Hello everyone, I want to describe a bit of my work as a thesis student in the School of Anthropology of the Universidad Central de Venezuela (UCV). I do my final pre-grade research  for Archaeology and Historical Anthropology Department, my advisor is Professor Luis Molina and I’m developing my research under theoretical and methodological guidelines offered by the called “Historical Archaeology Of  The Modern World”,  the tentative title is “Historical Archaeology in Santo Tomé de Guayana site)” (Venezuela – Bolivar state).

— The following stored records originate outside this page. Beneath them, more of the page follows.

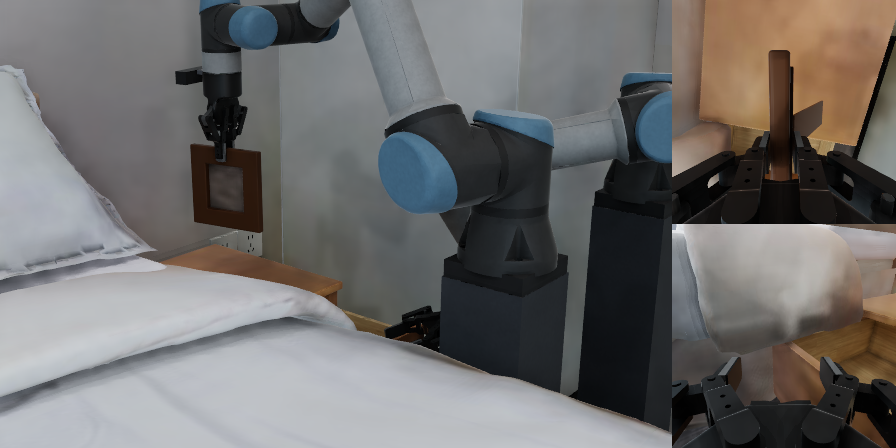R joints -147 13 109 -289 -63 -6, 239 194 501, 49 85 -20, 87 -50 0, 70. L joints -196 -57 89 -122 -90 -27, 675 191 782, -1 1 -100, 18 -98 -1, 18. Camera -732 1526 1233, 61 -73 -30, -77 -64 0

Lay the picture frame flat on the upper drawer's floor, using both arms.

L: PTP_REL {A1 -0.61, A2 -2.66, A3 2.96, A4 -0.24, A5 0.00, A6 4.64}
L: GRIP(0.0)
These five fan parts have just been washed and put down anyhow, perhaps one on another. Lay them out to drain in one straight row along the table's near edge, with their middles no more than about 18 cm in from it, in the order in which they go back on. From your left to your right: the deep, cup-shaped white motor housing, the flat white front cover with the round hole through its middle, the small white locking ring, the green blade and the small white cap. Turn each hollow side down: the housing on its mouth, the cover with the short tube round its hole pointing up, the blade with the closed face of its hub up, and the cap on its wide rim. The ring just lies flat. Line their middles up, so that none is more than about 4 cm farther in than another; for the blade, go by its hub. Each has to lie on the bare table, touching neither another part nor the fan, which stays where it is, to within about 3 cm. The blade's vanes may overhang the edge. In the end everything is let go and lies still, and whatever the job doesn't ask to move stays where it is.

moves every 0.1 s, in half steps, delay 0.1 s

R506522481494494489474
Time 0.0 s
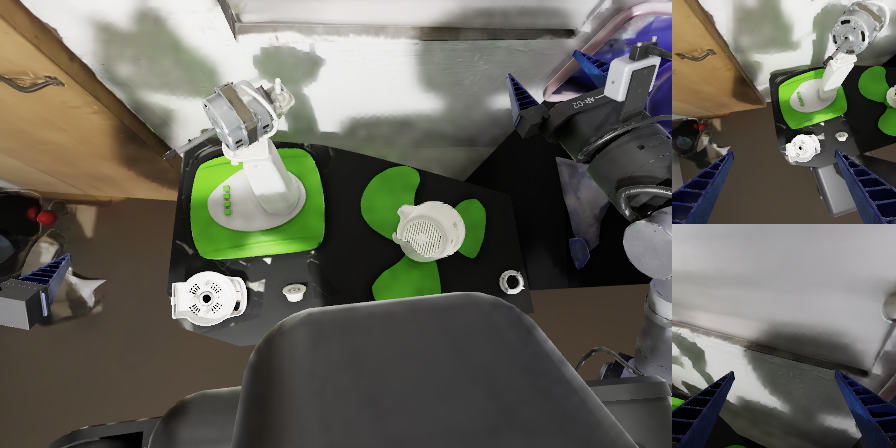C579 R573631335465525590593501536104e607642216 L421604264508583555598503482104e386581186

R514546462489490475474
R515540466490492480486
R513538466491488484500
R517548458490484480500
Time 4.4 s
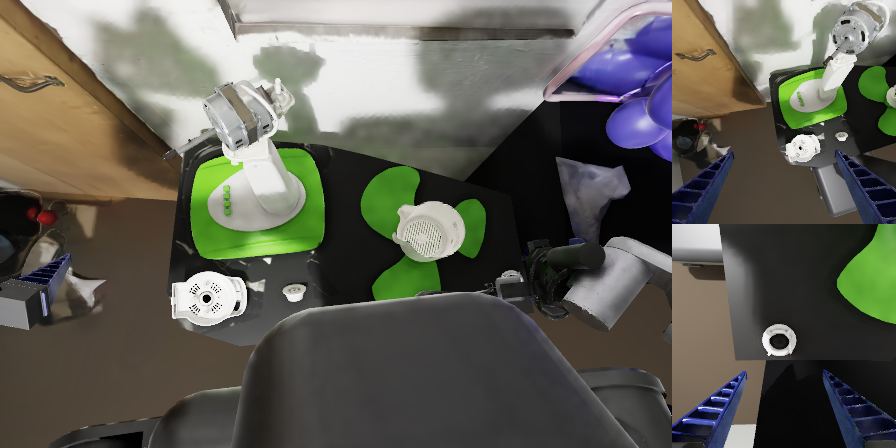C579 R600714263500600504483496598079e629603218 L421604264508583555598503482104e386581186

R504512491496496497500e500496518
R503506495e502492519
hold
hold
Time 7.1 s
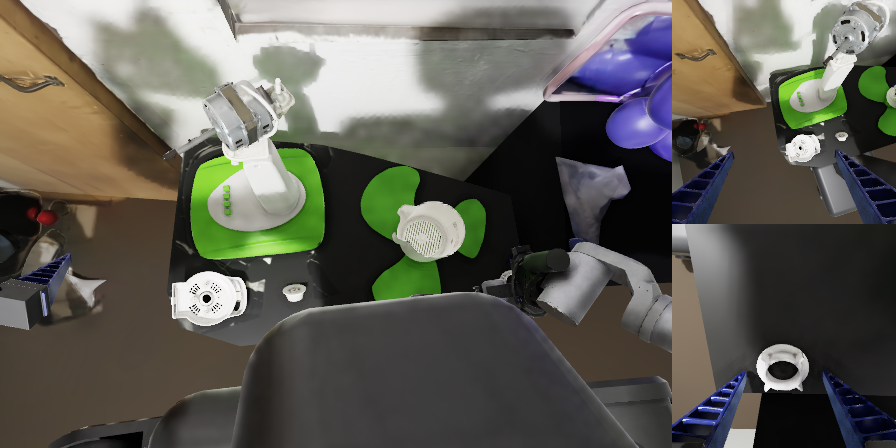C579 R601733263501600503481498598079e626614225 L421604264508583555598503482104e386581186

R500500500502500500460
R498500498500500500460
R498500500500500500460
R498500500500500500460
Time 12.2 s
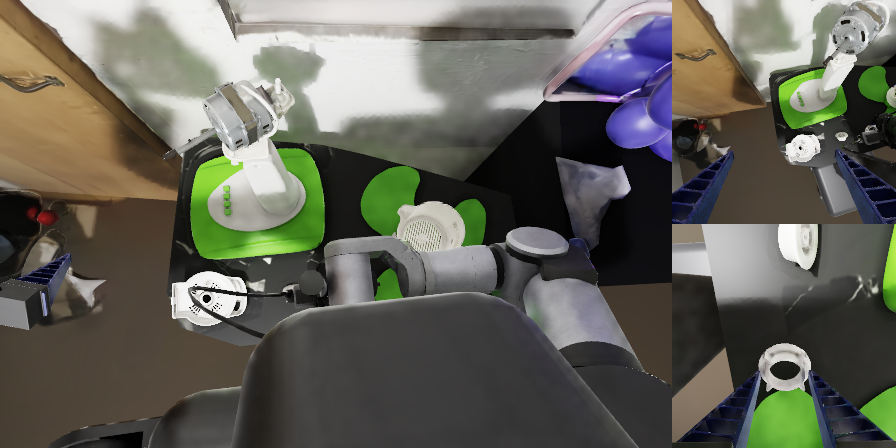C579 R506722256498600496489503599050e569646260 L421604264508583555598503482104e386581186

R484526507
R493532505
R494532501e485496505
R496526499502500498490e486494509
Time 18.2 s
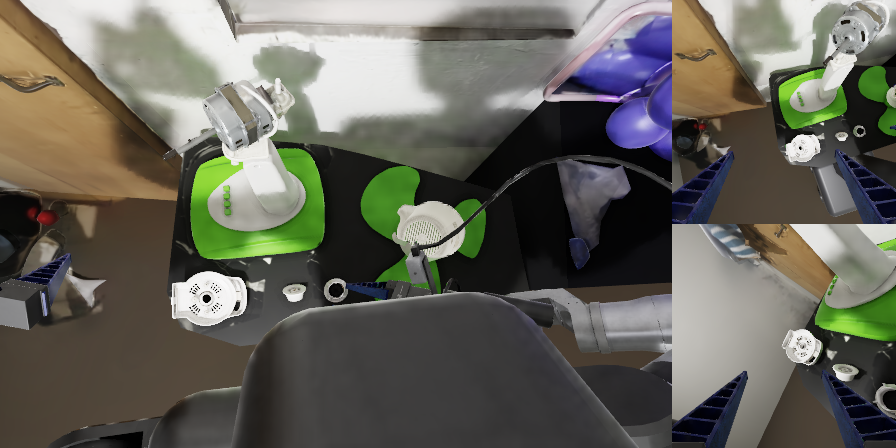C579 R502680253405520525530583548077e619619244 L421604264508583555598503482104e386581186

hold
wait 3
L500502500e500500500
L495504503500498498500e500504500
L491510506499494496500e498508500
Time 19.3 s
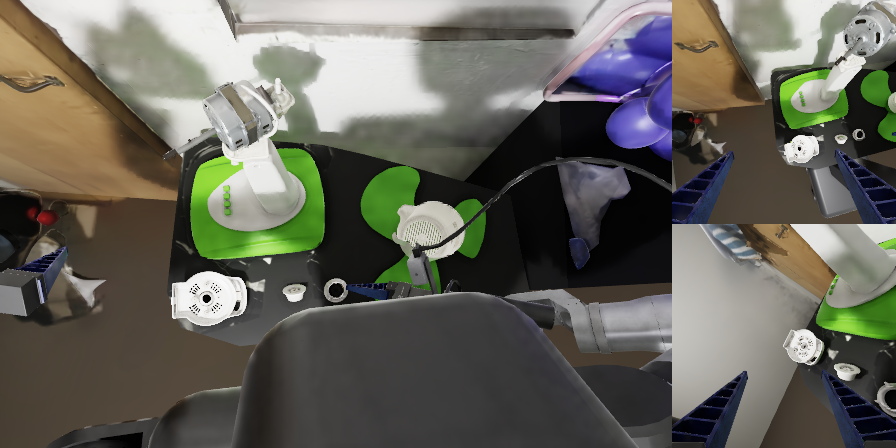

With the analysis of data from a small collection my interest is to know a little about the socio-economic relationships that may have occurred at this site and check if post-colonial populations coexisted with Local/Indigenous and European groups as suggested by the ceramic evidence. On the site two military fortifications were built, San Francisco de Asís (1675) and San Diego (1749), presumably were made to protect the slopes of the Orinoco river and in some time from defense of  the constant attacks of  Dutch explorers who tried to settle in the territory to explore and search the famous El Dorado. Apparently the social interaction in this place was a very complex relationship between these various groups under very difficult geopolitical conditions. According historiography, people who inhabited this site and its surroundings before the eighteenth century and then during the colonial period remained until the nineteenth century after the independence movement. The fortifications had a couple of renovations and one rescue excavation in the 1980’s of which was extracted materials with which to do my research today. Now the place is a tourist spot that I would like to invite you to visit.

At this stage of my work each day I write about the research and performed the analysis of ceramic fragments from the XVII, XVIII and XIX centuries and local pottery of the same age and even more antique, using catalogs and text resources relating to archaeology in Venezuela, especially about the Lower Orinoco.

I hope to soon complete my research and obtain very interesting results in this respect. Greetings to all my partners archaeologists from around the world and thank you to all people who feel interest and appreciation for our work.

My best regards,

J. Ivón Cruz Izaguirre.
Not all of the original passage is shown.